Reputation: 365
I do not really understand the obviously (or actually the same?) training procedures for training a LSTM encoder-decoder.
on the one hand in the tutorial they use a for loop for training: https://www.tensorflow.org/tutorials/text/nmt_with_attention#training
but here https://blog.keras.io/a-ten-minute-introduction-to-sequence-to-sequence-learning-in-keras.html
(the first model )
just uses a simple
# Run training
model.compile(optimizer='rmsprop', loss='categorical_crossentropy')
model.fit([encoder_input_data, decoder_input_data], decoder_target_data,
batch_size=batch_size,
epochs=epochs,
validation_split=0.2)
Here, both procedure say, they are training via a teacher forcing method.
But I cannot understand why both ways are the same?
Why I can train an encoder decoder without a for loop like normal model training though I need to previous decoding step for training next decoding step?
Upvotes: 0
Views: 1260
Reputation: 2682
In an LSTM, the output of a time step depends only on the state and the previous time steps. In the second link (keras blog) what is happening during training is that the final state is not being used... only the per-step vector. During inference the state is being saved from one iteration to the next.
The following answer explains the concept of time steps in an LSTM What exactly is timestep in an LSTM Model?
This is a useful picture for the sake of discussion.
To reconcile with the LSTM Keras API:
In this image, the output of step N depends only on [x0, xN].
When you have a model as defined in your link that only depends on the h values in the picture above, them when one calculates the losses/gradients the math is the same whether you do it in one shot or an a loop.
This would not hold if the final LSTM state was used (the side arrow from the right most A block in the picture).
From the Keras LSTM API documentation:
return_state: Boolean.

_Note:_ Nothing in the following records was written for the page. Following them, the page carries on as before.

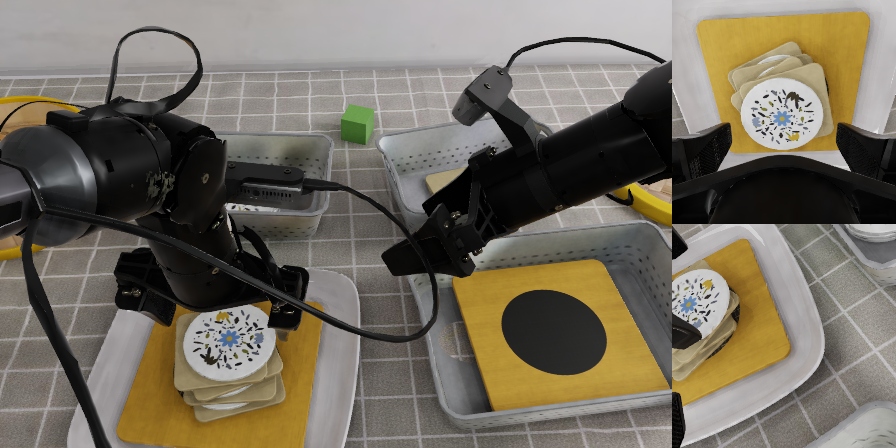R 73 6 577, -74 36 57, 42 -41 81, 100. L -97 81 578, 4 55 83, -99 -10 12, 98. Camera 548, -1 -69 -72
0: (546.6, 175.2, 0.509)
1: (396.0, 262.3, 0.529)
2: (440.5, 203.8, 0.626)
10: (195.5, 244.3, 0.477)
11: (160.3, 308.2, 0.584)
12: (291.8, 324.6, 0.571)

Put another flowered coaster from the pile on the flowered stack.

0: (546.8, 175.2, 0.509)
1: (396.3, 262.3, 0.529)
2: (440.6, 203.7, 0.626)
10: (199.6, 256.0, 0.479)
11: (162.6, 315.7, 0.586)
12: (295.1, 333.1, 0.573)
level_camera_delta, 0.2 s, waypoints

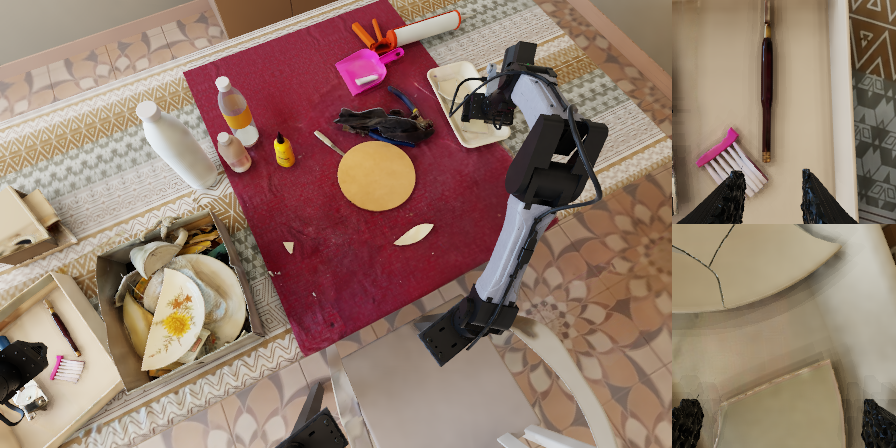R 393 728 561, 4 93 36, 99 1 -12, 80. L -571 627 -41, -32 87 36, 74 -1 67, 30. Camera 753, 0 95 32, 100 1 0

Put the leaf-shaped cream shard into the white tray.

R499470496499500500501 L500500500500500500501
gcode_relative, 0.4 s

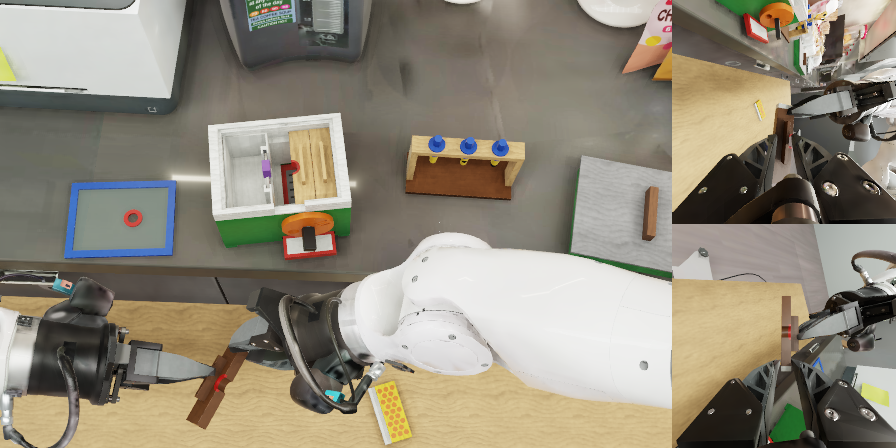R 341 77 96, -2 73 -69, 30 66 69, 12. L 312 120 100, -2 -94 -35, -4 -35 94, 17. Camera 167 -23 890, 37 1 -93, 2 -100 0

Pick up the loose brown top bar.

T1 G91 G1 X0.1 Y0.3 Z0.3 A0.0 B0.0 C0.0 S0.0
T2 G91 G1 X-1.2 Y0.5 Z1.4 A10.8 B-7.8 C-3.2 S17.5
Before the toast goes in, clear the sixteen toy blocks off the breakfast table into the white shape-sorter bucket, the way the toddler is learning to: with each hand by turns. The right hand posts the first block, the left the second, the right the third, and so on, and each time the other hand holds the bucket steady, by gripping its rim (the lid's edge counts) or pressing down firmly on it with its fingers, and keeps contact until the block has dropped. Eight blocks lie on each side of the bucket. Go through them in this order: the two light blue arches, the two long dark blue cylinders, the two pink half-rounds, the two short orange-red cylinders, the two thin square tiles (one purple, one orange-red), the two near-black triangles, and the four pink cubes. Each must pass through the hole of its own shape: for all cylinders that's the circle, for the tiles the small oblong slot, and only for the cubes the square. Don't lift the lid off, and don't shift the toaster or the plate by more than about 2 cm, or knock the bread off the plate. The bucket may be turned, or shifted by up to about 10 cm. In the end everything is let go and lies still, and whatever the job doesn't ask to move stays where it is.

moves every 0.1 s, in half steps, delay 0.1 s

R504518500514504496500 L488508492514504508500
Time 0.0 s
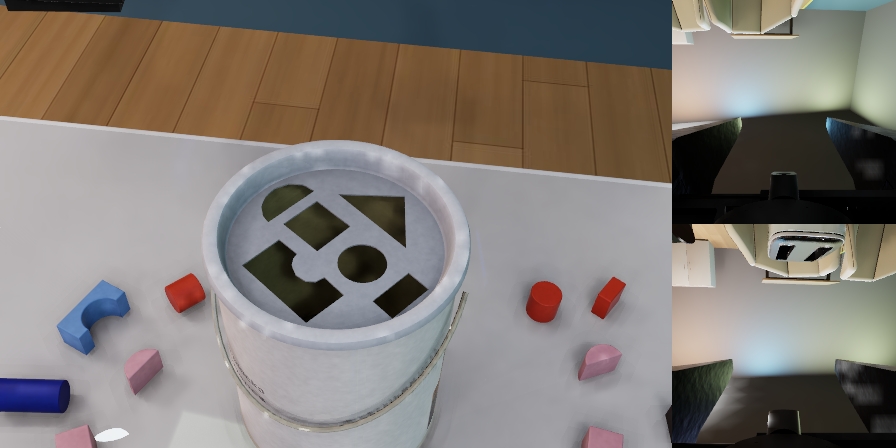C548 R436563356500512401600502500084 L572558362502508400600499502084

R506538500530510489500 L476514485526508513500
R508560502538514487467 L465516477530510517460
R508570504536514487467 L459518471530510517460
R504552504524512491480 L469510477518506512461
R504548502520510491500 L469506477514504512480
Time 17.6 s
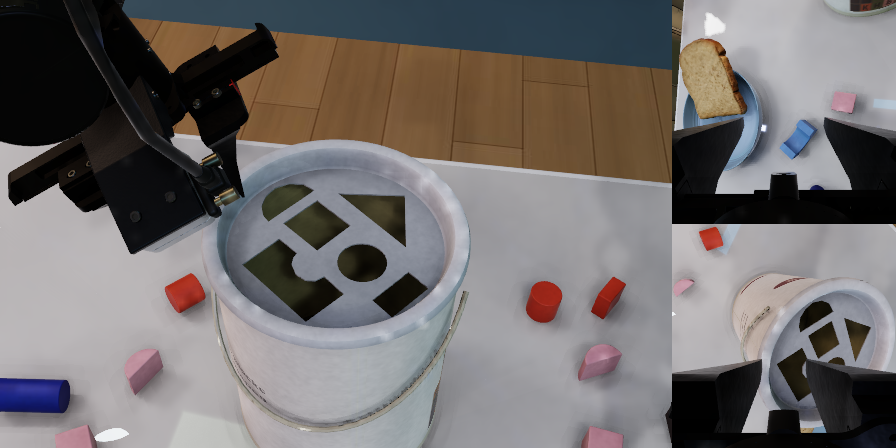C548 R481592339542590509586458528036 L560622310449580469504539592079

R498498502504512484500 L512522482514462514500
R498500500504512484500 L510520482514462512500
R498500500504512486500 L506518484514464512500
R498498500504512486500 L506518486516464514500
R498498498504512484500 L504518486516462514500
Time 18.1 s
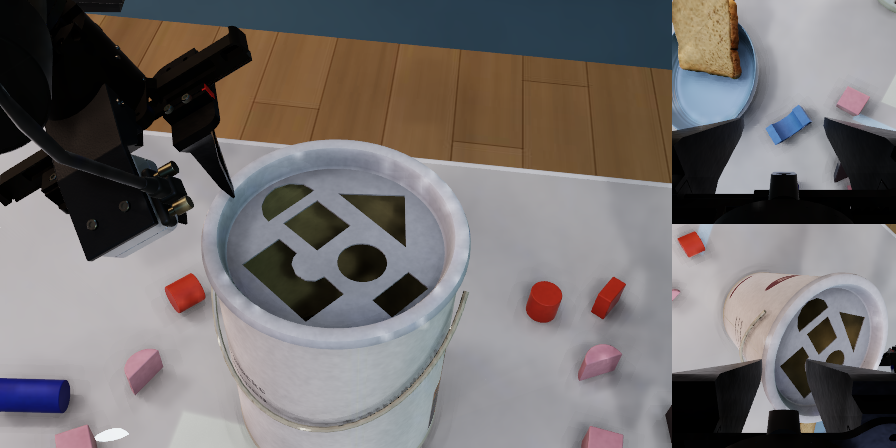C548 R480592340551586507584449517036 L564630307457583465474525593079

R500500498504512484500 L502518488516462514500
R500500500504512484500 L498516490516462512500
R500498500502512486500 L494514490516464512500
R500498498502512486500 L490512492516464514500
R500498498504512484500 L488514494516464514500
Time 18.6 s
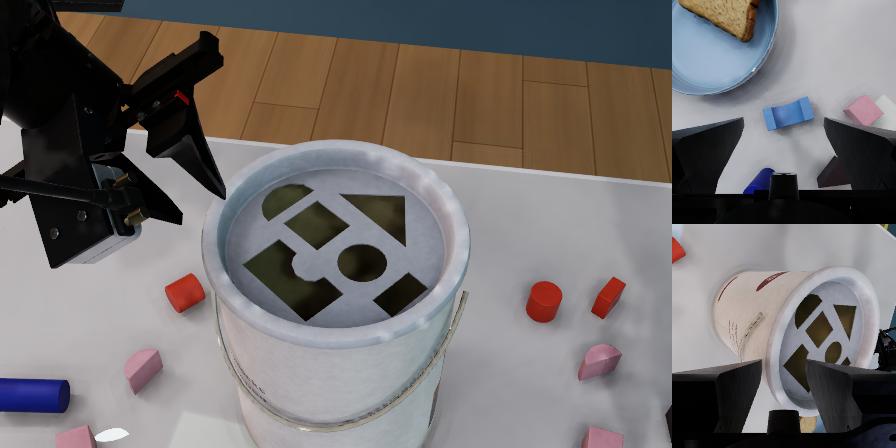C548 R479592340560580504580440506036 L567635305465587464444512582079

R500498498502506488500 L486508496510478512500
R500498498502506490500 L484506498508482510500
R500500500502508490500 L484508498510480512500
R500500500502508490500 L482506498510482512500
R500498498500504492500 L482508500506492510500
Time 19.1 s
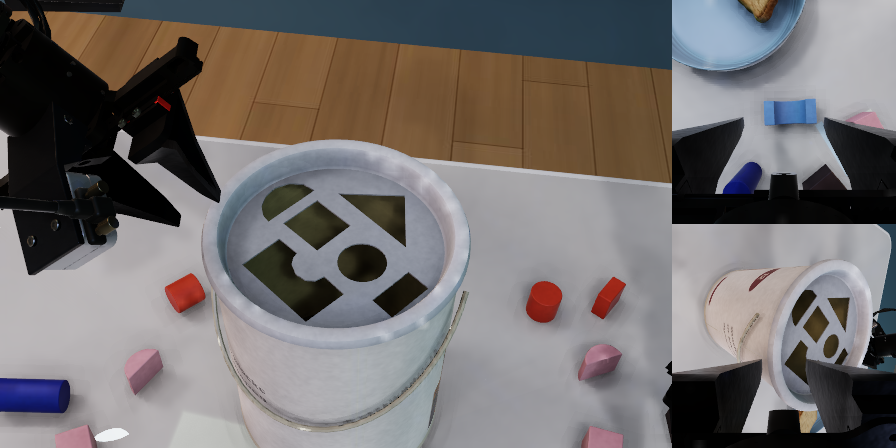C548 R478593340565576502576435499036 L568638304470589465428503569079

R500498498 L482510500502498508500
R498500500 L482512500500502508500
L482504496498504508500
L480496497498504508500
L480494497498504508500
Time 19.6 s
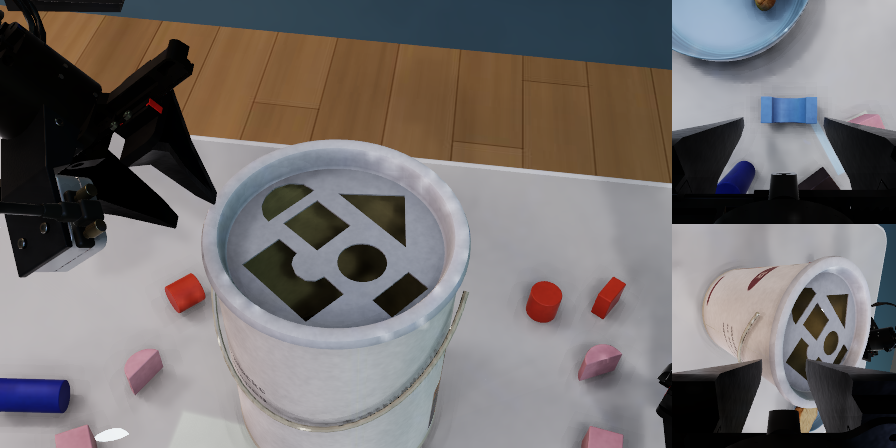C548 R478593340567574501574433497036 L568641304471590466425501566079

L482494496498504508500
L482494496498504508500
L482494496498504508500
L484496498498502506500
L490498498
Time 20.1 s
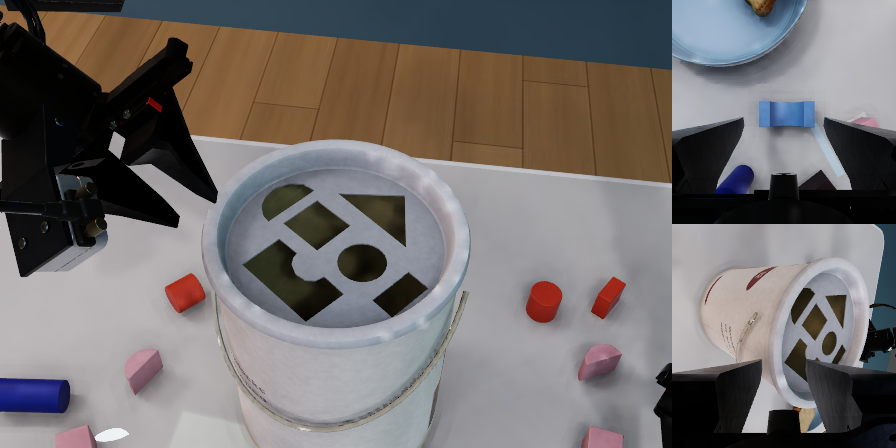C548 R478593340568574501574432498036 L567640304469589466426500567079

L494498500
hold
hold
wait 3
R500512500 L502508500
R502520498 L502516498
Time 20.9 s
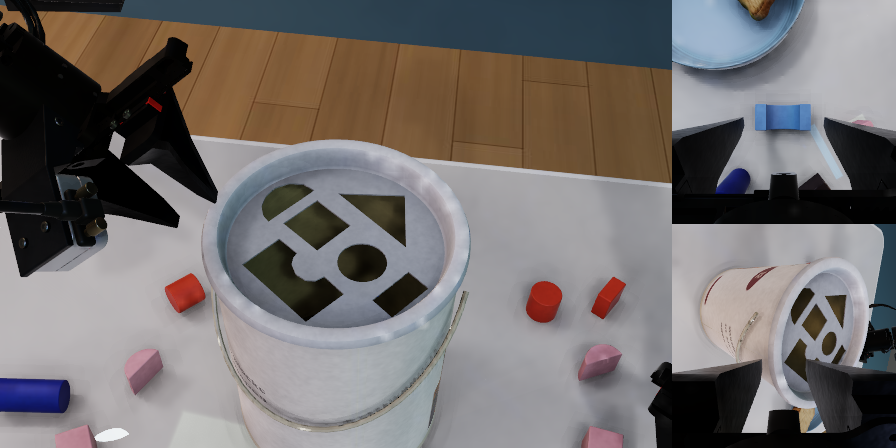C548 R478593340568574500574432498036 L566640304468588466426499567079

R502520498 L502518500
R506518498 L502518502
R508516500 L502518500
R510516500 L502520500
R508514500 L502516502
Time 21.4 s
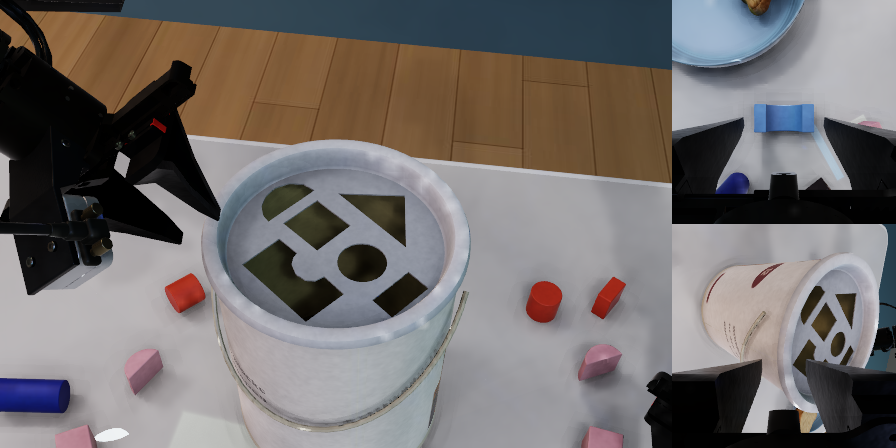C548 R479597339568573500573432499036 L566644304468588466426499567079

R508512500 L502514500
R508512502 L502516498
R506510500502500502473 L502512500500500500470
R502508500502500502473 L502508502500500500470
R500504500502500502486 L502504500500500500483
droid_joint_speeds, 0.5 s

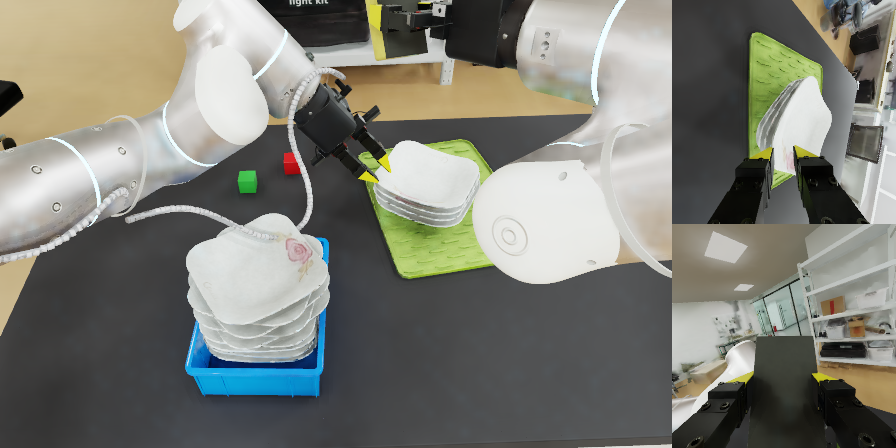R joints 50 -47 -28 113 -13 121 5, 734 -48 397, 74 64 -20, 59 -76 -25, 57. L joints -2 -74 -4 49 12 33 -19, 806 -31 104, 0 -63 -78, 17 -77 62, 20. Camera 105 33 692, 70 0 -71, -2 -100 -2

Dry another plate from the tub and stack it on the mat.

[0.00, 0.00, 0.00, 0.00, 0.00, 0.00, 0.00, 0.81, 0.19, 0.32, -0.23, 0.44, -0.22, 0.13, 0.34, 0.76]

Whether to return the last state in addition to the output. Default: False.
The relevant comment in the code:
# We set up our decoder to return full output sequences,
# and to return internal states as well. We don't use the
# return states in the training model, but we will use them in inference.
You can try to look at a sequence of length 2. If you calculate the gradients of the prediction of time-step 0 and 1 in one-shot, as far as the LSTM is concerned, the gradient for h0 (output of time step 0) is only dependent on the corresponding input; the gradient of h1 (output of time step 1) is dependent on x0 and x1 and the transformations though the LSTM. If you calculate the gradient time step by time step, you end up with the exact same calculation.
If you look at transformer models, you will see that they use a mask to mask out the sequence in order to ensure that step N only depends on previous step N.
Upvotes: 1